Bacteria Make a Living Breathing the Nitroheterocyclic Insensitive Munitions Compound 3‑Nitro-1,2,4-triazol-5-one (NTO)
journal contributionposted on 2021-04-09, 19:38 authored by Camila L. Madeira, Osmar Menezes, Doyoung Park, Kalyani V. Jog, Janet K. Hatt, Savia Gavazza, Mark J. Krzmarzick, Reyes Sierra-Alvarez, Jim C. Spain, Konstantinos T. Konstantinidis, Jim A. Field
The nitroheterocyclic 3-nitro-1,2,4-triazol-5-one (NTO) is an ingredient of insensitive explosives increasingly used by the military, becoming an emergent environmental pollutant. Cometabolic biotransformation of NTO occurs in mixed microbial cultures in soils and sludges with excess electron-donating substrates.
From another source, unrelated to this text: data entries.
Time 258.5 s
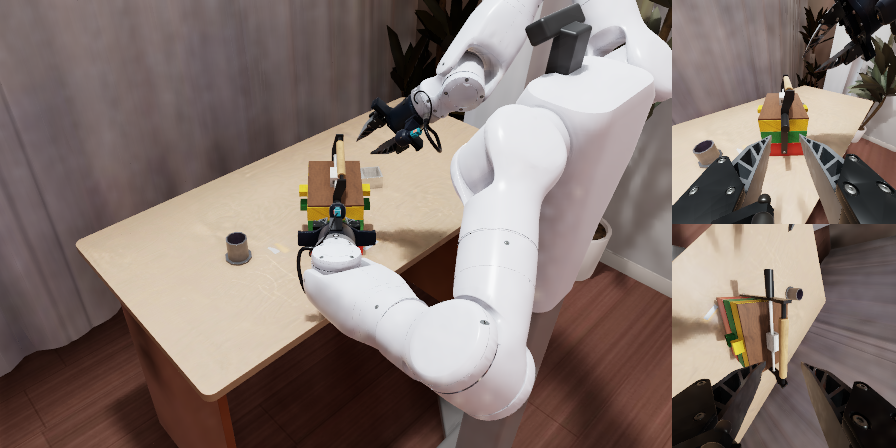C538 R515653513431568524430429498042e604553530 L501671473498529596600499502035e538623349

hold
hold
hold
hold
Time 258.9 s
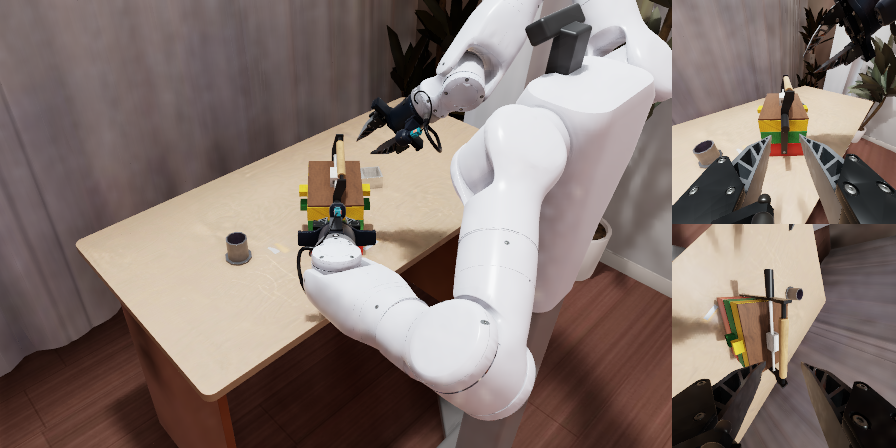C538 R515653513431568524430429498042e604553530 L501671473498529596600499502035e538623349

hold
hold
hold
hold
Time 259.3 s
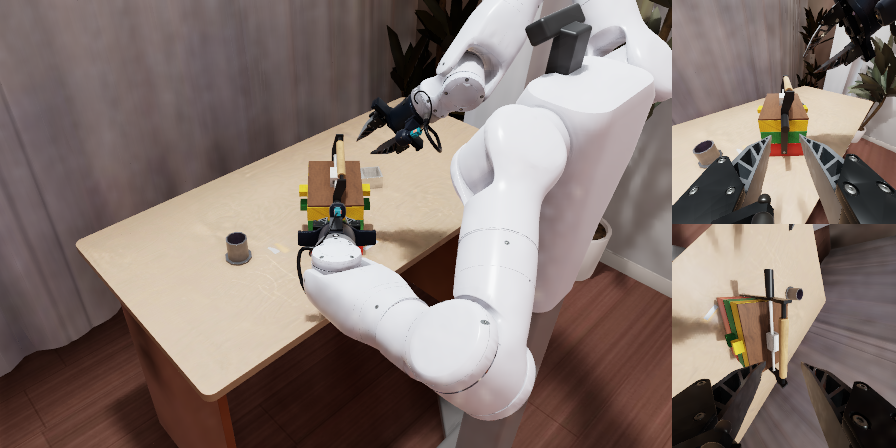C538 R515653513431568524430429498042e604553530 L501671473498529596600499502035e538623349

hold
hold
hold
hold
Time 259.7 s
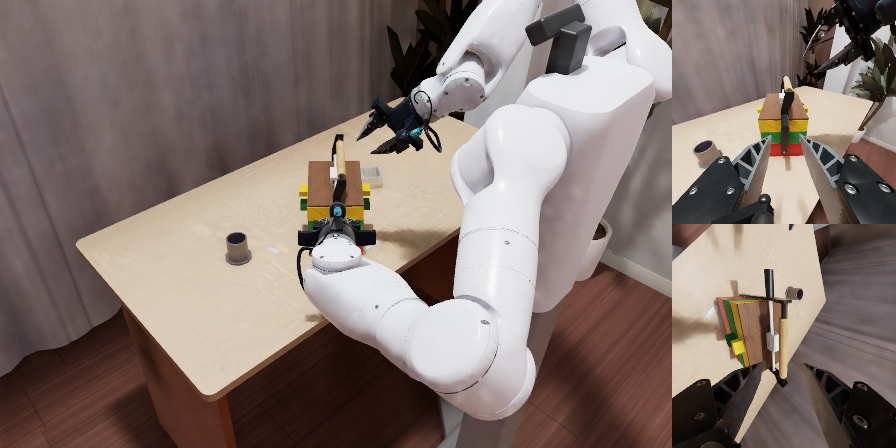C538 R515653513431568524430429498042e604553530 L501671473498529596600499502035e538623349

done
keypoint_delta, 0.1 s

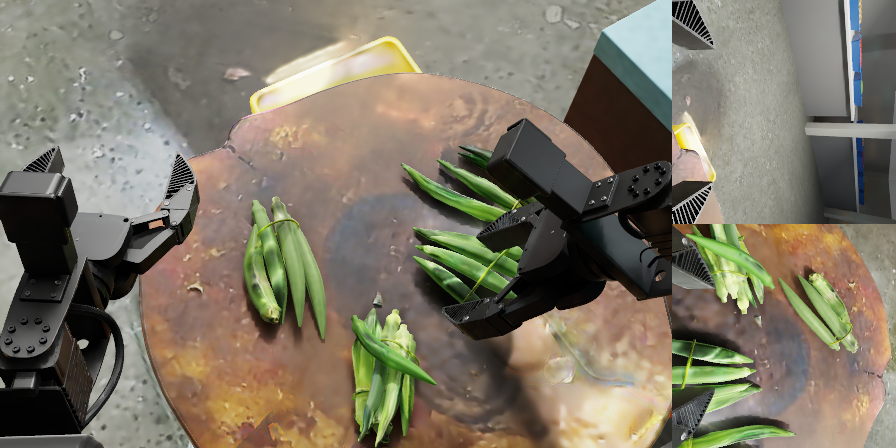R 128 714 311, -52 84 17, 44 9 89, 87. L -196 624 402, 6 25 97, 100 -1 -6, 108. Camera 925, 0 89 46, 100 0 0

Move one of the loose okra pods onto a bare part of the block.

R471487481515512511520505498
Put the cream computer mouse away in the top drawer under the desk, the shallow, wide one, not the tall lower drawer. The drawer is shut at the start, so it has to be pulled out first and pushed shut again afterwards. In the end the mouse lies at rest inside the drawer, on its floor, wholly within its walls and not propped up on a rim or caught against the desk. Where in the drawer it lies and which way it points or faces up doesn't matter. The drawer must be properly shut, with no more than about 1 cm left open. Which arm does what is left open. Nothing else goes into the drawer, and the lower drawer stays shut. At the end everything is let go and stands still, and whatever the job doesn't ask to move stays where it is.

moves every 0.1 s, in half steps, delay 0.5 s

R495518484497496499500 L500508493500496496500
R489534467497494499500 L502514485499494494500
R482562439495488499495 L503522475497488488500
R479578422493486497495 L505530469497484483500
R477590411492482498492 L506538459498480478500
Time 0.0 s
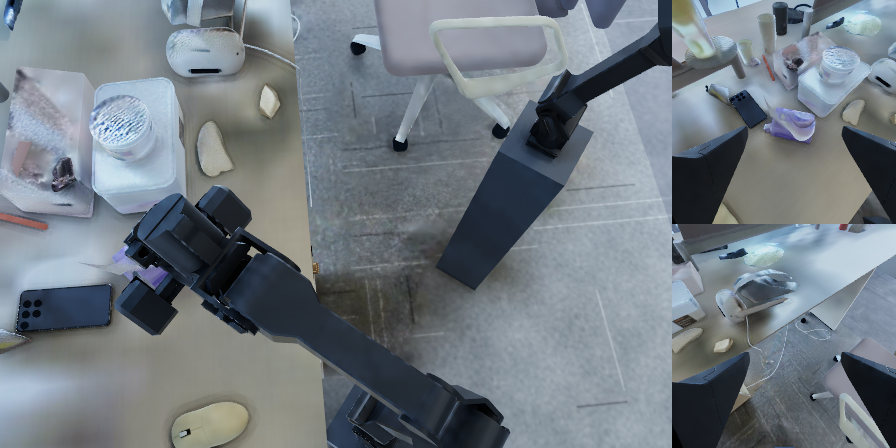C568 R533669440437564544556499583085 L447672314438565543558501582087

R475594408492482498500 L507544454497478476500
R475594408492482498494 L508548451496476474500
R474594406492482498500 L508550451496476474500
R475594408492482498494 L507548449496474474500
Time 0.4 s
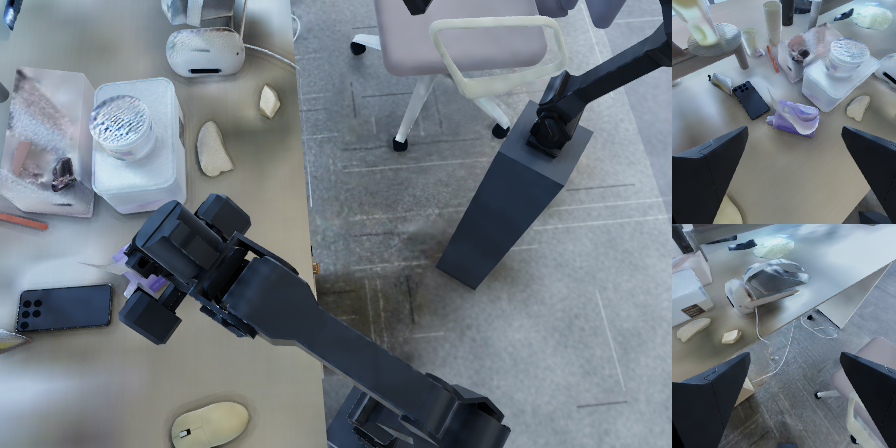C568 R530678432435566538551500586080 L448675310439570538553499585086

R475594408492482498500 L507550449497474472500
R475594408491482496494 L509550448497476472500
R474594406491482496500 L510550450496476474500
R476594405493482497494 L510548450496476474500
Herein, we present the unusual energy-yielding metabolic process of NTO respiration, in which the NTO reduction to 3-amino-1,2,4-triazol-5-one (ATO) is linked to the anoxic acetate oxidation to CO2 by a culture enriched from municipal anaerobic digester sludge. Cell growth was observed simultaneously with NTO reduction, whereas the culture was unable to grow in the presence of acetate only. Extremely low concentrations (0.06 mg L–1) of the uncoupler carbonyl cyanide m-chlorophenyl hydrazone inhibited NTO reduction, indicating that the process was linked to respiration. The ultimate evidence of NTO respiration was adenosine triphosphate production due to simultaneous exposure to NTO and acetate. Metagenome sequencing revealed that the main microorganisms (and relative abundances) were Geobacter anodireducens (89.3%) and Thauera sp. (5.5%). This study is the first description of a nitroheterocyclic compound being reduced by anaerobic respiration, shedding light on creative microbial processes that enable bacteria to make a living reducing NTO.